Proses internalisasi (pembatinan) nilai-nilai moral berjalan mulus seiring dengan seringnya menyaksikan teladan nyata kedua orang tua yang tanpa henti mempraktekkan "prinsip demokrasi" dalam keluarga dan menumbuhkan semangat pengampunan. Semangat cinta demokrasi, kebenaran, dan keadilan itu pula yang menjadikan rakyat Korea Selatan tak pernah bosan menyaksikan kiprah politisi yang dijuluki Indongcho (Si Rambut Teki) yang tahan banting.
Meskipun pada pemilu presiden 1971, 1987, dan 1992, ia gagal merebut kursi presiden sepanjang karier politiknya selama 43 tahun. Pesona dan kharismanya tetap memancar kuat. Ia pun kemudian menang dalam pemilu presiden Desember 1997 saat mengalahkan Lee Hoi-chang dari Partai Besar Nasional dan Rhee In-je dari Partai Rakyat Baru. Berakhirnya kekuasaan Presiden Kim Young-sam selintas menandakan pupusnya dominasi militer yang runtuh akibat krisis moneter.

Krisis Ekonomi Tahun 1997
Awal tahun 1998, Kim Dae-jung dilantik sebagai Presiden Korea Selatan. Pelantikannya ditandai dengan pemukulan bel raksasa Poshin-gak yang pernah diperdengarkan ketika Korea Selatan menyatakan kemerdekaan dari Jepang. Ia pun menjadi presiden pertama dari kelompok oposisi. Upacara pengambilan sumpah dihadiri 38.000 orang di sebuah plaza di depan Majelis Nasional dan ribuan lain di luar plaza.
Setelah bantuan IMF (Dana Moneter Internasional) diterima, ia melancarkan serangkaian pembaruan. Meskipun terjadi bentrokan dan pertengkaran di antara sesama warga, semuanya tidak menyurutkan niat untuk bersama-sama mengatasi krsis dengan cara menyumbang emas untuk negara. Lima chaebol terbesar yaitu Hyundai, Samsung, Daewoo, LG, dan Sungkyong menjadi teladan dalam melakukan restrukturisasi dan liberalisasi. Ada penghargaan para pejabat tinggi dan warga pada hukum, demokrasi, tradisi, dan kerja keras.
Ada kompromi antara kaum buruh dan chaebol. Pemerintah mematok penanaman modal asing senilai US$ 15 milyar dan US$ 20 milyar hingga tahun 2002, sehingga mengalami pertumbuhan tingkat ekonomi sebesar 7% yang melampau perkiraan (2-3%). Tingkat bunga yang membubung sampai 30% tinggal 8% saja. Mata uang won stabil, cadangan devisa bertambah, dan negara mulai membayar pinjaman IMF sebesar US$ 3,8 juta.
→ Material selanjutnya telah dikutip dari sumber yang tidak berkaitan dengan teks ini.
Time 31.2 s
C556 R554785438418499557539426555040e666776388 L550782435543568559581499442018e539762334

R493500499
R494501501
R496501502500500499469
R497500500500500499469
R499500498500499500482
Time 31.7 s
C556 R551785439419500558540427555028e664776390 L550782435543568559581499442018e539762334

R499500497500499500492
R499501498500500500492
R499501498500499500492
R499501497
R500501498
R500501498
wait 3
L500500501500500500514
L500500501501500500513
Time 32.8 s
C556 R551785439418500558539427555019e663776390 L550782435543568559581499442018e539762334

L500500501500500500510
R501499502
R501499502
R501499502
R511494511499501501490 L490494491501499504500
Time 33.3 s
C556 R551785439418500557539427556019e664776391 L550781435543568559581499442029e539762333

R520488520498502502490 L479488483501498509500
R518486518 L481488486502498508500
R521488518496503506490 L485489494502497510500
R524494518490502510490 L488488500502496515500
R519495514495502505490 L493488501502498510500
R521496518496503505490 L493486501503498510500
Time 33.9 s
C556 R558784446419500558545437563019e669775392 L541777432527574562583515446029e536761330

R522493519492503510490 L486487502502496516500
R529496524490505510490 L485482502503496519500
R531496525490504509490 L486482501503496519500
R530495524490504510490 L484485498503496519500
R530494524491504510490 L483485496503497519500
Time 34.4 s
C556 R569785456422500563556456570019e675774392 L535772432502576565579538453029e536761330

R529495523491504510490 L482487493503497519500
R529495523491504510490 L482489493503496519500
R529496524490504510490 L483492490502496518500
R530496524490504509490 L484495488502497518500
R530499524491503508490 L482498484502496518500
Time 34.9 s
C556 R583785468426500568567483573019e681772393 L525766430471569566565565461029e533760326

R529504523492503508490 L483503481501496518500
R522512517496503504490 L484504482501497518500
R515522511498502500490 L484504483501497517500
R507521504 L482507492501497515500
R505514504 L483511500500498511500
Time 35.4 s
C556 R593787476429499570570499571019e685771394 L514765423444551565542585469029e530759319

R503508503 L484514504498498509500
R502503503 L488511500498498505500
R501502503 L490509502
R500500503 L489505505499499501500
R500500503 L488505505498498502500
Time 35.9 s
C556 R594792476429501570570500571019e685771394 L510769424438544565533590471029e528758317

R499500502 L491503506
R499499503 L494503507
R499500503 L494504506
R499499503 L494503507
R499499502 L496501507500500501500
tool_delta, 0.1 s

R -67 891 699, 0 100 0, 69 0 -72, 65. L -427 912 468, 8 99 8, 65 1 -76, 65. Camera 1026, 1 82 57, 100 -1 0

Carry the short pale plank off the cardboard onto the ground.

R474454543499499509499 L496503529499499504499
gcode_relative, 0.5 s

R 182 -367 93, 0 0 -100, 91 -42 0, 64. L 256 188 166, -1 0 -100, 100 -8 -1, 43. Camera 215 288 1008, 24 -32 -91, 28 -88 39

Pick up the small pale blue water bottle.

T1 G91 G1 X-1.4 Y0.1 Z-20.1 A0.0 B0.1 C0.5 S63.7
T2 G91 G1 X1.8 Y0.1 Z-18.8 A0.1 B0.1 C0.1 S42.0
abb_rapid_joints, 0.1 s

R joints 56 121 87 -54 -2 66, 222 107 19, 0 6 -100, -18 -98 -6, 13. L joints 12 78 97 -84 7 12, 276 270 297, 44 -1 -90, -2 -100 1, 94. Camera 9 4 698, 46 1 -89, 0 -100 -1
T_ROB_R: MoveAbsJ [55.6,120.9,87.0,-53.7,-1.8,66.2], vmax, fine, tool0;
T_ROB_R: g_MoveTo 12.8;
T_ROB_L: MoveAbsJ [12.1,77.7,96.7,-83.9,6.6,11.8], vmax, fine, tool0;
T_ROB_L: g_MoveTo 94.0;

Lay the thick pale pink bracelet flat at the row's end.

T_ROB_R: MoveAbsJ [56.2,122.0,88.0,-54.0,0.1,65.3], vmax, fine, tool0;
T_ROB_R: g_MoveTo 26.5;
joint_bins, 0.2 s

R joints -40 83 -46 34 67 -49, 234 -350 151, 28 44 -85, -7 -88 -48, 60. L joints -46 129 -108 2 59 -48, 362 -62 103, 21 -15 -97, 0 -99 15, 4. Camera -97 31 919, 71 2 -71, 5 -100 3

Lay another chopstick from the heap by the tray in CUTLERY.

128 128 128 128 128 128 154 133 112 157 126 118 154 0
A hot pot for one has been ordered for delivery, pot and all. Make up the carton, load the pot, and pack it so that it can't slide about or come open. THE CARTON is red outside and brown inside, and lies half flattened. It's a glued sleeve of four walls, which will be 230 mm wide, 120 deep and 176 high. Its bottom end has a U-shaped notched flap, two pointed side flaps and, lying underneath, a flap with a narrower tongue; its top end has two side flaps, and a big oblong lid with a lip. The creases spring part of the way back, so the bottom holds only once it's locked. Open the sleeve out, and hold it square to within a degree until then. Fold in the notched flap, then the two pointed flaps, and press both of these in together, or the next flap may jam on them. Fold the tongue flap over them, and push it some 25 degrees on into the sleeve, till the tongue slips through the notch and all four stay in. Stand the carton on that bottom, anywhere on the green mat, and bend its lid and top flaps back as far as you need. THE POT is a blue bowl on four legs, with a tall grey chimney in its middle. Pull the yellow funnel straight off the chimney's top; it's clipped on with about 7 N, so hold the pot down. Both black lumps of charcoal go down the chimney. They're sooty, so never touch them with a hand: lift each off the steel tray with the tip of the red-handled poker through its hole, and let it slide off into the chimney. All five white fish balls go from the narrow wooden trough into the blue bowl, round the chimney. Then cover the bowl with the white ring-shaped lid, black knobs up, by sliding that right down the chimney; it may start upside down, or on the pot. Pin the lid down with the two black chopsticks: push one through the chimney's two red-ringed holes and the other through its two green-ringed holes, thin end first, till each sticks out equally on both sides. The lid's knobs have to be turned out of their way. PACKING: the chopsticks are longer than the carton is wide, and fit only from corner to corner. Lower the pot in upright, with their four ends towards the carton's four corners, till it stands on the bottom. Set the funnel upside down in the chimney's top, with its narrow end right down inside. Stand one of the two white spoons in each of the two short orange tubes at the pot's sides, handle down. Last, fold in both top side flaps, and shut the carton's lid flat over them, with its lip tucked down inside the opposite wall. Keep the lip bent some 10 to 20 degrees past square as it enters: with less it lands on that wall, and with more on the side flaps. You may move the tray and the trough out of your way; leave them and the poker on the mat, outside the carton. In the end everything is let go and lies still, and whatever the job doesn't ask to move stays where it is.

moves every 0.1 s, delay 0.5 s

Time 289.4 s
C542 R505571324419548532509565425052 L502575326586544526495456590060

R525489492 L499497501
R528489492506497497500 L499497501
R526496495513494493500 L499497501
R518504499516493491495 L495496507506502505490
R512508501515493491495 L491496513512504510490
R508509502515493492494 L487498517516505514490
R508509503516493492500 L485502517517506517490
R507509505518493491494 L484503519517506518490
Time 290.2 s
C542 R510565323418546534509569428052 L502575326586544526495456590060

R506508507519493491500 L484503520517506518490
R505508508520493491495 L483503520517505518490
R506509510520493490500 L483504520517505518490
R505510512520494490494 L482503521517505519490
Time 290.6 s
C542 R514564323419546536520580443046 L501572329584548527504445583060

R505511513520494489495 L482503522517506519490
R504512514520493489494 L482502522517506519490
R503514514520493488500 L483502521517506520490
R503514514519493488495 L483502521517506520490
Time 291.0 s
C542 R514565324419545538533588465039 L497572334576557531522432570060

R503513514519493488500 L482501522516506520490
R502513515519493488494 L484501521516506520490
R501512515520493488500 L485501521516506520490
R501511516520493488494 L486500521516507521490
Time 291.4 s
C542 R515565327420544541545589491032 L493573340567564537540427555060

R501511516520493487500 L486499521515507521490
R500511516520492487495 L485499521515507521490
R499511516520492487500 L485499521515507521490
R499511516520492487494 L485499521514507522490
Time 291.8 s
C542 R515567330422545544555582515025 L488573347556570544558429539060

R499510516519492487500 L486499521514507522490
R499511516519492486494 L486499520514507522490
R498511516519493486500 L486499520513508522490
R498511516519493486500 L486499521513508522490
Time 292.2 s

Pengangguran berhasil diturunkan, dari 6,8% pada tahun 1998 menjadi sekitar 4,4% pada akhir tahun 1999. Ia juga mengampuni Chun Doo-hwan (presiden periode 1980-1988) dan Roh Tae-woo (presiden periode 1988-1993) yang terbukti bersalah selama menjabat. Atas prakarsanya memperdamaikan negaranya dengan Korea Utara, ia pun menerima Nobel Perdamaian 2000 bersama Pemimpin Korea Utara Kim Jong-il.